ALAIN de BENOIST. Le fait est qu’ils sont souvent cités conjointement par ceux qui s’en réclament, et ce n’est évidemment parce qu’ils étaient tous les deux chrétiens, nominalement au moins (car il y a beaucoup à dire sur les particularités de leurs fois respectives). Ils étaient pourtant à bien des égards très différents. Mais leur point commun est d’avoir été l’un et l’autre des critiques radicaux de la modernité. Ce sont des antimodernes, avec toutes les ambiguïtés qui s’attachent à ce terme. Et chez eux, la critique de la modernité prend avant tout la forme d’une formidable indignation. Je sais bien ce qu’il peut y avoir d’insatisfaisant dans ce terme : quand Stéphane Hessel disait « Indignez-vous ! », son propos était un peu ridicule, car on ne s’indigne pas sur commande. Chez Bernanos comme chez Péguy, l’indignation est authentique parce qu’elle vient de l’intérieur. C’est leur conscience, corps et âme mêlés, qui s’indigne de ce qu’ils ont sous les yeux. Ils s’indignent de voir ce qui est au sens propre in-digne prendre le dessus dans « la marée de merde du monde moderne », pour parler comme François Sureau. Et cette indignation est bien sûr indissociable d’une critique du règne de l’argent, qui n’épargne rien ni personne – à commencer par les « chrétiens de pain d’épice » qui se sont ralliés aux valeurs bourgeoises.

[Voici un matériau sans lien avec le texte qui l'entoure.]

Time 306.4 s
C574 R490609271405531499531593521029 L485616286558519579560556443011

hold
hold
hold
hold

ÉLÉMENTS : Faut-il être exilé du monde moderne – au Brésil ou à Majorque chez l’un ; dans sa minuscule boutique des Cahiers de la quinzaine chez l’autre – pour pouvoir l’empoigner avec autant de vigueur et le saisir dans sa totalité ?

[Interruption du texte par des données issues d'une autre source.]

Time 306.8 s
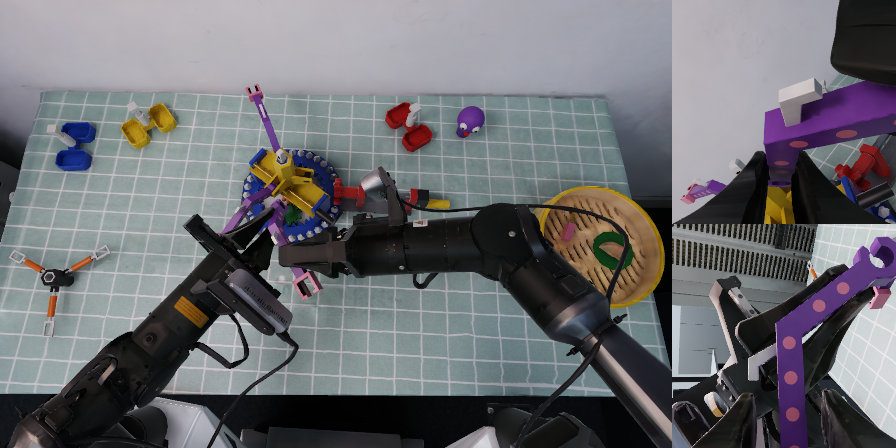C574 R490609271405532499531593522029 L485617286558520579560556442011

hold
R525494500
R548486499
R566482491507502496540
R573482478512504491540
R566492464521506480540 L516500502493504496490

ALAIN de BENOIST. Où qu’il aille dans le monde, sauf à s’enfuir au fin fond des forêts sibériennes ou du désert de Gobi, un antimoderne se retrouvera toujours aux prises avec la modernité. Il n’échappe pas, d’autre part, au paradoxe bien mis en évidence par Antoine Compagnon : un antimoderne est aussi un moderne à sa façon, puisqu’il vit dans le monde auquel il entend s’opposer. Heidegger l’a bien montré : se définir par rapport à ce à quoi on s’oppose, c’est encore adhérer à ce qu’il représente. Compagnon va jusqu’à dire que les antimodernes sont d’autant plus modernes qu’ils résistent aux modernes. D’une certaine façon, ce n’est pas faux. C’est la raison pour laquelle la meilleure façon de s’« exiler du monde moderne », c’est l’exil intérieur. Être dans ce monde, mais ne pas être de ce monde. Reconquérir son « empire intérieur ». Mais ce n’est possible qu’avec une claire conscience historique et philosophique. La « modernité », on l’oublie trop souvent, n’apparaît pas avec la révolution industrielle. Ses racines théologiques remontent pour le moins au nominalisme médiéval, ses racines sociologiques au moment où commence à se former la classe bourgeoise, à la fin du Moyen Âge également.
ÉLÉMENTS : Qu’est-ce qui vous séduit chez eux ? Serait-ce qu’il s’agit de deux personnalités politiques – le mot eût hérissé Péguy – qui échappent au clivage droite-gauche tant ils sont revendiqués de part et d’autre du champ politique ?
ALAIN de BENOIST. Ce n’est pas un mystère, en effet, que j’ai une dilection particulière pour les inclassables, les transversaux, ceux qui font leur miel de ce qu’ils trouvent de juste et de fort ici et là, ceux qui veillent aux « carrefours du labyrinthe » (Castoriadis) pour y tracer des pistes inédites. Les autres, ceux qui s’entêtent à s’inscrire dans des clivages devenus obsolètes, me semblent frappés d’hémiplégie, comme le disait Ortega y Gasset. Mais bien sûr, il y a un prix à payer. Les inclassables peuvent faire l’objet de tentatives de « récupération » de toutes sortes. Péguy et Bernanos n’y ont pas échappé. L’un des buts de ce numéro de Nouvelle École est précisément de rétablir la vérité à ce propos.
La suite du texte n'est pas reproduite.